This component provides an ESP-IDF port of the popular PicoTTS Text-to-Speech engine. While Espressif provides an Chinese language TTS, to date there has been no support for other languages. PicoTTS fills this gap, and provides Text-To-Speech for the following languages:
- English (UK)
- English (US)
- German
- French
- Italian
- Spanish
The Text-to-Speech engine is quite resource intensive. While the code size is only around 175KB, language resources occupy another 750-1400KB of flash depending on language, and the engine uses just over 1.1MB of RAM while initialised. As such an ESP32-S3 with sufficient amount of PSRAM and flash is a recommended target.

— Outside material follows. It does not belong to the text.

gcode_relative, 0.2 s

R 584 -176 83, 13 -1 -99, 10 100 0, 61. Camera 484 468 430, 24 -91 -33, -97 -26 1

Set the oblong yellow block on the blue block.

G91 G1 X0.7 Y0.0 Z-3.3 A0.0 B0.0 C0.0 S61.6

This component does not provide any board-specific audio support. The TTS engine generates 16bit/16KHz samples, and leaves it to the user to direct those to the correct audio device.
Using the PicoTTS component is straight forward. Effectively the steps are:
- Initialise the engine
- Register a callback function to receive the speech samples
- Send text to the engine
- Eventually, shut down the engine
In code, this can look like:
#include "picotts.h"
#define TTS_TASK_PRIORITY 5
#define TTS_CORE 1
void my_sample_cb(int16_t *buf, unsigned count)
{
esp_codec_dev_write(speaker_codec_dev, buf, count*2);
}
if (picotts_init(TTS_TASK_PRIORITY, my_sample_cb, TTS_CORE))
{
static const msg[] = "Hello, world";
picotts_add(msg, sizeof(msg)); // Include the \0 to tell TTS to go
// Do other stuff, or at least wait until the msg has been spoken
picotts_shutdown();
}
API documentation can be found in the picotts.h header file.

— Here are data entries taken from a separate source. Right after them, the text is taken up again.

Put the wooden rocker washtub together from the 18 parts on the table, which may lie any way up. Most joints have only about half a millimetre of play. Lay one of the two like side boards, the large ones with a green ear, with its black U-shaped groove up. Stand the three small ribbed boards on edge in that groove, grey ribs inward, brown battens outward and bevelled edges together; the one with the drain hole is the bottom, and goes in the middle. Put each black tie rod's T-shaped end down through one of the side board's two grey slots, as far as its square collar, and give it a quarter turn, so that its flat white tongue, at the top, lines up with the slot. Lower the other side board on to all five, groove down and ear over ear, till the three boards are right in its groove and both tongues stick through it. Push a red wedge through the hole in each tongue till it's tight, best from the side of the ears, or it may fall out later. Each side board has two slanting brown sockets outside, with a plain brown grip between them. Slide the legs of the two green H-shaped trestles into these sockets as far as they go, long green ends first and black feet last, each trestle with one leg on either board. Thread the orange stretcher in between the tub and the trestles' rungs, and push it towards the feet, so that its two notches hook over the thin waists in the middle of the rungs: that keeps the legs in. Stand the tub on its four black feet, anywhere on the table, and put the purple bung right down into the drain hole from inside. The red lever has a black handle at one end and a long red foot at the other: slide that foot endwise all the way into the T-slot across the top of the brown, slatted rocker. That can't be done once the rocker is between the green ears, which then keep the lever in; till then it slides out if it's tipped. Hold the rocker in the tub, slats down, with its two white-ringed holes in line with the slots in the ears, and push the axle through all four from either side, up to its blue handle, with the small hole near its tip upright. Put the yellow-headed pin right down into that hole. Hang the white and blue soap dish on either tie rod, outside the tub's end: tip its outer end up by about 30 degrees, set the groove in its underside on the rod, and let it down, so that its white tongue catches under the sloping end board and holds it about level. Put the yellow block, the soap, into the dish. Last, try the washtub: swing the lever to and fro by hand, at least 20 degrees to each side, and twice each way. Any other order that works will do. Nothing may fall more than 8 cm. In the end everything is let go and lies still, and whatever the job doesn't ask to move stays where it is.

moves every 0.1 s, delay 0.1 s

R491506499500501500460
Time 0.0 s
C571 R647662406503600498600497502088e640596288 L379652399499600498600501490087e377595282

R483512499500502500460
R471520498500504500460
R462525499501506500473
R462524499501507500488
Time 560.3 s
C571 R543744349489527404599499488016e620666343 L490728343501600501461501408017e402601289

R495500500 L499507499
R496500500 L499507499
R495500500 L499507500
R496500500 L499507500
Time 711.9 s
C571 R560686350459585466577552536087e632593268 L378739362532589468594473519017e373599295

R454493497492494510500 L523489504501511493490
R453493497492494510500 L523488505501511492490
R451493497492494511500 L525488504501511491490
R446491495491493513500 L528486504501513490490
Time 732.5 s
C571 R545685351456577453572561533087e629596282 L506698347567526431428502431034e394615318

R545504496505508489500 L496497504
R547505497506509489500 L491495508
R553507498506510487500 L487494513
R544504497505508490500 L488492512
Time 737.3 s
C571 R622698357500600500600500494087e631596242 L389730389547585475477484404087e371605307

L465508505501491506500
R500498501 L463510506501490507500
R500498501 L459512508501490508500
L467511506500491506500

The PicoTTS engine relies on two resource blobs, a Text Analysis (TA) resource and a Signal Generator (SG) resource. In upstream PicoTTS, these are loaded into RAM from files on disk. As RAM is a very precious resource on a microcontroller, this component has replaced the resource loading routines such that they can be accessed directly from memory-mapped flash instead. This reduces the RAM foot-print from 2.5MB down to 1.1MB.
There are two options on how to bundle the resource files onto flash. The default, and arguably the easiest, is to embed the resource files directly into the application binary. The one downside to this approach is that application size grows significantly, and may present an issue with firmware upgrades. You will definitely use a much larger application partition than usual. Alternatively, the resource files can be placed in dedicated flash partitions and accessed from there instead. The advantage with this approach is that the language resources are no longer directly coupled to the application binary. Which approach is best will depend on the specific project circumstances.
When this component is configured to load its language resources from partitions rather than having them directly embedded into the application binary itself, you will need to add partition entries to hold the Text Analysis (TA) and Signal Generator (SG) resources. Example entries for partitions.csv
:
picotts_ta, data, undefined, , 640K,
picotts_sg, data, undefined, , 820K,
You are free to use any valid partition type and subtype. This component loads purely by the partition name. The partition names may be changed via Kconfig if so desired.
The partition sizes may be shrunk to better match the language you're using. What's show here are the maximum partition sizes to fit any language bundle.
The boot_greeting example is written for ESP-BOX and uses this component to issue a greeting upon boot.